147 Perkara, 1.040 Pengacara
Lawyer Pilkada 2015:

147 Perkara, 1.040 Pengacara

Peraturan Mahkamah Konstitusi tak mewajibkan penggunaan advokat saat bersidang. Faktanya, sebagian besar perkara sengketa pilkada 2015 menggunakan jasa advokat.

Oleh:
MUHAMMAD YASIN
Bacaan 2 Menit
Suasana di luar sidang sengketa pilkada di gedung Mahkamah Konstitusi. Foto: RES
Suasana di luar sidang sengketa pilkada di gedung Mahkamah Konstitusi. Foto: RES
Kesibukan M. Fadli Nasution bertambah sebulan belakangan. Ia harus bolak balik dari kantornya, Lubis Nasution & Partners di bilangan Cikini ke gedung Mahkamah Konstitusi di Jalan Medan Merdeka Barat Jakarta. Kadang ia ia harus mengikuti sidang sampai sore. Kesibukan pengacara muda itu tak lepas dari perkara yang ditangani di gedung Mahkamah Konstitusi.

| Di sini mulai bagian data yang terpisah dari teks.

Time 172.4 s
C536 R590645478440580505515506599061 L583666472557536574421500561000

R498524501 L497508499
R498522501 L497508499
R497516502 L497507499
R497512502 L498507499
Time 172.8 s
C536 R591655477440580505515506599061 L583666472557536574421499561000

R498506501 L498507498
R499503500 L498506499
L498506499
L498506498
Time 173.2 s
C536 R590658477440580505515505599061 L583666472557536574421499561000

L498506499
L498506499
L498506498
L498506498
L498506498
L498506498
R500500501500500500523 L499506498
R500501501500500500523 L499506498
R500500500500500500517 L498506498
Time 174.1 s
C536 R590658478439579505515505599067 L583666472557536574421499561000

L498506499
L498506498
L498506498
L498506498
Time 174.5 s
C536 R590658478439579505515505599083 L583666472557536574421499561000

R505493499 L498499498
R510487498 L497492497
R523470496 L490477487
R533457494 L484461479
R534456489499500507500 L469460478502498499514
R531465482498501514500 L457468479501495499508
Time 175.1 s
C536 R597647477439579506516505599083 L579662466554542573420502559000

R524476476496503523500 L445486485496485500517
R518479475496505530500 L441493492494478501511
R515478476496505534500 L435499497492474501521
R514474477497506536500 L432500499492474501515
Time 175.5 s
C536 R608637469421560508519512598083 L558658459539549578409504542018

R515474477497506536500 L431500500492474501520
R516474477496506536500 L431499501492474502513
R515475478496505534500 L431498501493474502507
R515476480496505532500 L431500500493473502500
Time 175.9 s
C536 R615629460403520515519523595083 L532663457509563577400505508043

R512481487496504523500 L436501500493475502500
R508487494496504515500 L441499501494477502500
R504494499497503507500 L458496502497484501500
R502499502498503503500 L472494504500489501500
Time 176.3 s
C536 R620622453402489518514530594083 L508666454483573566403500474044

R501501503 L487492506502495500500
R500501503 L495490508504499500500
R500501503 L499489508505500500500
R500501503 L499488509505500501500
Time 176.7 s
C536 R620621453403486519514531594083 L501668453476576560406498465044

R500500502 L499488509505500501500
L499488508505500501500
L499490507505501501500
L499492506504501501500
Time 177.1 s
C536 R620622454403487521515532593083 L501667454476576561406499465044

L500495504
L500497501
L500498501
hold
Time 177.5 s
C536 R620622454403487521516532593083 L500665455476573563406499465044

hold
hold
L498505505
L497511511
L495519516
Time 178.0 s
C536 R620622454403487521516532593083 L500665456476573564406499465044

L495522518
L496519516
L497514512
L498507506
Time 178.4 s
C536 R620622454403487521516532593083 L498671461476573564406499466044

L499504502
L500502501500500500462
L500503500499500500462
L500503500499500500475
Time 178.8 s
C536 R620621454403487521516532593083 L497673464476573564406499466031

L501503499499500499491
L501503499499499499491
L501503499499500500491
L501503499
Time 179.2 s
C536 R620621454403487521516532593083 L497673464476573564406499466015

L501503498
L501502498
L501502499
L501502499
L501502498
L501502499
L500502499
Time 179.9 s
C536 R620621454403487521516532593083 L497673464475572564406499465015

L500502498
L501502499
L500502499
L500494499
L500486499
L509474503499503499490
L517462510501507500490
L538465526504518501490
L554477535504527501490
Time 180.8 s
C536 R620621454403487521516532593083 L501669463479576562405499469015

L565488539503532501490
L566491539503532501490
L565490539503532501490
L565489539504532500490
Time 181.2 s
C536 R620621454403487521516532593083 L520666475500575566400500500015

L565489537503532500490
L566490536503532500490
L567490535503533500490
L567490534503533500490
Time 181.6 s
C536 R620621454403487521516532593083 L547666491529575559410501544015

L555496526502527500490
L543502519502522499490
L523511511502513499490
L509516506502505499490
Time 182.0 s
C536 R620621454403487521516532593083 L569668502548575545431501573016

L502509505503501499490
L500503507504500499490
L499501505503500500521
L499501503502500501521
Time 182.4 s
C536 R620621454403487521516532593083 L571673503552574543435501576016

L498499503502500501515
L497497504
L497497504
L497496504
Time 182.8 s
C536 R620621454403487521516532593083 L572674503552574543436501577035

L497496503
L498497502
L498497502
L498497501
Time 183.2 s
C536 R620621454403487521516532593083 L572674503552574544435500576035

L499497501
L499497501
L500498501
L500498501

Para pengacara dari lawoffice Lubis Nasution & Partners menjadi kuasa hukum dalam sengketa pilkada di Kabupaten Halmahera Barat, Maluku Utara dan empat daerah lain. “Kami dipercaya untuk mewakili Pemohon dalam sengketa pilkada Kabupaten Labuhan Batu, Kabupaten Halmahera Barat, dan Kabupaten Banggai. Sementara sebagai Termohon KPU Kabupaten Tanah Laut dan  sebagai Pihak Terkait di Kabupaten Pandeglang,” jelas Fadli kepada hukumonline.

Fadli hanya satu dari banyak perkara yang berkiprah dalam penyelesaian sengketa pilkada 2015 di Mahkamah Konstitusi. Berdasarkan penelusuran hukumonline, setidaknya ada 1.040 advokat mendapatkan surat kuasa dari pasangan calon kepala daerah yang mengajukan permohonan keberatan ke Mahkamah Konstitusi. Jumlah itu dihitung hanya berdasarkan nama-nama yang tertera dalam permohonan dan perbaikan 147 permohonan yang salinannya bisa diakses di laman Mahkamah Konstitusi. Sebagian permohonan itu belakangan dicabut.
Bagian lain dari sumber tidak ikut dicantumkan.